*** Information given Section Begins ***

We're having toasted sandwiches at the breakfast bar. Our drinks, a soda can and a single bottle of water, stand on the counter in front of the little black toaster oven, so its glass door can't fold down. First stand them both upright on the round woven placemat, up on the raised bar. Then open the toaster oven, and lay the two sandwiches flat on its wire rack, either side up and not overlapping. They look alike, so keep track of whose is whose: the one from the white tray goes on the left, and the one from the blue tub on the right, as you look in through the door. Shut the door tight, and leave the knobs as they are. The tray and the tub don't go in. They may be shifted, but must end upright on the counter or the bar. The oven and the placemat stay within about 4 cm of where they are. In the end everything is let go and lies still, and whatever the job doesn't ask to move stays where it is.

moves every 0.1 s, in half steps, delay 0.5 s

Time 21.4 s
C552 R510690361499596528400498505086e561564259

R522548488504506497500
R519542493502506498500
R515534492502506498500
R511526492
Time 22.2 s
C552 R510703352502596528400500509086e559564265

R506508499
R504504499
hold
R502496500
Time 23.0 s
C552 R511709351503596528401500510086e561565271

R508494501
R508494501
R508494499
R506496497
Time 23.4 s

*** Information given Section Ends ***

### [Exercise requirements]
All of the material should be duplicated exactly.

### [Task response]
We're having toasted sandwiches at the breakfast bar. Our drinks, a soda can and a single bottle of water, stand on the counter in front of the little black toaster oven, so its glass door can't fold down. First stand them both upright on the round woven placemat, up on the raised bar. Then open the toaster oven, and lay the two sandwiches flat on its wire rack, either side up and not overlapping. They look alike, so keep track of whose is whose: the one from the white tray goes on the left, and the one from the blue tub on the right, as you look in through the door. Shut the door tight, and leave the knobs as they are. The tray and the tub don't go in. They may be shifted, but must end upright on the counter or the bar. The oven and the placemat stay within about 4 cm of where they are. In the end everything is let go and lies still, and whatever the job doesn't ask to move stays where it is.

moves every 0.1 s, in half steps, delay 0.5 s

Time 21.4 s
C552 R510690361499596528400498505086e561564259

R522548488504506497500
R519542493502506498500
R515534492502506498500
R511526492
Time 22.2 s
C552 R510703352502596528400500509086e559564265

R506508499
R504504499
hold
R502496500
Time 23.0 s
C552 R511709351503596528401500510086e561565271

R508494501
R508494501
R508494499
R506496497
Time 23.4 s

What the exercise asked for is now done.